朝の一件の後気づいたら出掛ける時間だったためとりあえずばたばたと学校に行き、今日は講義が午前だけだったため一回家に戻り色々調べたらいくつか分かったことがある。まず私が今居るところは杯戸町らしい。まわりの建造物とか景色は何も変わっていなかったが、住所だけが綺麗に全部杯戸町に変わっていた。
杯戸町⋯。割と聞き覚えがあるし、確か結構話の中で出てきてたところだよね⋯。あんまり覚えてないけど結構大きな事件とかも起こってた気がする。でもまだここが今まで物語で見た町だと確定したわけではない。だって、周りを見てもいつもの景色で、さっきまでいた学校だってまるでいつも通りだったのだ。自分がそんな場所にいる実感がまるで湧かない。
そしてさらに調べると、毛利小五郎をはじめ工藤新一や鈴木財閥、怪盗キッドなど作品の中の登場人物や物がどれも実在するものとして出てきた。逆に名探偵コナンに関する情報や家にあったマンガ、グッズなどは綺麗に消えていた。でもそれ以外の物とかはあまり変わってないように思える。
「どういうことなんだろう⋯。状況的に今までいた世界にコナンの世界が混ざってるって感じだけど⋯」
とりあえずここでいくら考えても仕方ないよね。百聞は一見に如かずって言うし見に行ってみようかな。

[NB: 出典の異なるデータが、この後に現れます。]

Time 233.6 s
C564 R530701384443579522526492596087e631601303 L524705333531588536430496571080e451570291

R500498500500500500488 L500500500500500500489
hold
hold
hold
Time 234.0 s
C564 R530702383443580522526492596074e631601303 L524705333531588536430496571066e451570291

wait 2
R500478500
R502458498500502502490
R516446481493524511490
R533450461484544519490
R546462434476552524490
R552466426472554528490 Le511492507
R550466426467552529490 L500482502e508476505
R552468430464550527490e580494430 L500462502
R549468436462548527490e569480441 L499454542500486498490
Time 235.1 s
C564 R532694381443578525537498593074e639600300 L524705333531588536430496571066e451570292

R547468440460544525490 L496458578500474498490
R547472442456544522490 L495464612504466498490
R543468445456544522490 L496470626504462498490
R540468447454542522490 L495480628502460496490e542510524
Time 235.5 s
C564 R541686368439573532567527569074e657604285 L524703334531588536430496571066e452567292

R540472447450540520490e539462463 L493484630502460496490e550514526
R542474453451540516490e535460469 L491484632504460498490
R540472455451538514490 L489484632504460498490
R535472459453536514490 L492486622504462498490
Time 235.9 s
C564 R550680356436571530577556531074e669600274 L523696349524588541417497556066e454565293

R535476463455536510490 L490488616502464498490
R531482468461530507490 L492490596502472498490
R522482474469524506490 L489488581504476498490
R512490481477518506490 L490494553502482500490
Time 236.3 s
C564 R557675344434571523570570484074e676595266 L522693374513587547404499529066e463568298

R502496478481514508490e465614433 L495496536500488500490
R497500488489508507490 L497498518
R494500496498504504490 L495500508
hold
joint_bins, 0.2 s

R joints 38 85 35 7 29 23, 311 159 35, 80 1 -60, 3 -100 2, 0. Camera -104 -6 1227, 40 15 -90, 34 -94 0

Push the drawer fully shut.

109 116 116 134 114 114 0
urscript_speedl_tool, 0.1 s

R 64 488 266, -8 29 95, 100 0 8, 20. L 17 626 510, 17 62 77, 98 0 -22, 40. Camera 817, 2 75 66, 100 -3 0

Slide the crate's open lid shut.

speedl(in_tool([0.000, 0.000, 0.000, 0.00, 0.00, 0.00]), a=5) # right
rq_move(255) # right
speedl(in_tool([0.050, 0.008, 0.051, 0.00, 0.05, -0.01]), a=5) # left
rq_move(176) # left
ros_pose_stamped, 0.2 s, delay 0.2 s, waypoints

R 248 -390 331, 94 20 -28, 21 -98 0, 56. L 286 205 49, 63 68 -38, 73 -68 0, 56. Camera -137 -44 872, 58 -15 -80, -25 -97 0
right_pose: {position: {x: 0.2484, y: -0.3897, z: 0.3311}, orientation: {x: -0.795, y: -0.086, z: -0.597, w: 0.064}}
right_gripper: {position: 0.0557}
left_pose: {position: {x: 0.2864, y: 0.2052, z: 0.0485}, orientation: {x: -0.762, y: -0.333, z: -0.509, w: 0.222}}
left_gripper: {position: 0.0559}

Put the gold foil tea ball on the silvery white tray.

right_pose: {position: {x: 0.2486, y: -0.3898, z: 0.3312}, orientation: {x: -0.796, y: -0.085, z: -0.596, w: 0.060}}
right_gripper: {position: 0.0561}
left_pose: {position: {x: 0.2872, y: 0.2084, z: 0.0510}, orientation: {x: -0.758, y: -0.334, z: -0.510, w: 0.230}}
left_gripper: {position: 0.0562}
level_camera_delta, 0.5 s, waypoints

そう決心して、にわかには信じられない状況に少し疑心暗鬼になりながらひとまず行動しようと最小限の荷物だけ持って家を出て最寄り駅に向かって歩き出した。
−−数十分後
「と、いうわけでひとまず米花駅に着いたわけだけど」
どうしたものか。とりあえず勢いで最寄りだった杯戸駅から米花駅まで来たものの。さっきまではありえない状況に混乱しているばかりだったが、元々私は名探偵コナンのファンなのだ。話を全部追っているほどではないけど、アニメを見たりちょっとグッズを買ったり、あとは映画は毎年複数回みるくらいには好きな作品だった。ちなみにゼロの執行人を見てから安室さん推しである。少し落ち着いて考えてみると好きな作品に入れるなんてめちゃめちゃすごいのでは?もしかしたら少しくらい話したりできるかもしれないし。なんて思ったら、さっきまでと裏腹にワクワクしてきた!デパートとか遊園地とか見に行きたい場所は色々あるけど、まずは主要な所を抑えとくべきだよね。となると、工藤家か毛利探偵事務所か⋯。行きやすそうなのは毛利探偵事務所かな、やっぱり。あれだったらポアロでお茶とかしたらよさそう。よし、そうと決まったら向かうとする⋯
「あ」
やばいその前に銀行寄らなきゃ。交通費チャージして手持ち全然ないんだった、危ない危ない。銀行途中にあるかな⋯。変わってなければもう少し行ったところにあったはずだけど⋯。
「あ!あったあった!」
よかった〜。細かい建物の場所とかはあんまり変わってないみたい。ほっとしつつ銀行の中に入ると結構混んでいるみたいで大分列ができていた。ATMでお金をおろすため列に並びふと周りを見渡す。と、奥の方に見覚えのある小さい背中が見えた⋯気がした。
いやいや、いやいやいやいや、そんな簡単に会えるわけないし、気のせいだよね⋯たぶん⋯
まさか、見間違いだろうと現実逃避しながら順番を待っているとやっと自分の番が来たのでATMを操作して無事お金を引き出し、帰ろうと出口に向かって歩き出した、瞬間、
バンッ
「出入口にロックをかけてシャッターを閉めろ!全員一か所に集まってもらおうか!」
突然響いた銃声と怒号に顔を上げるとマスクを被った数人のおそらく男たちが入り口を塞いでいた。
「…嘘でしょ」
武器をもった犯人たちの悍まし気な雰囲気にさっきまでのワクワクから一変、湧き上がる恐怖に頭が冷えた。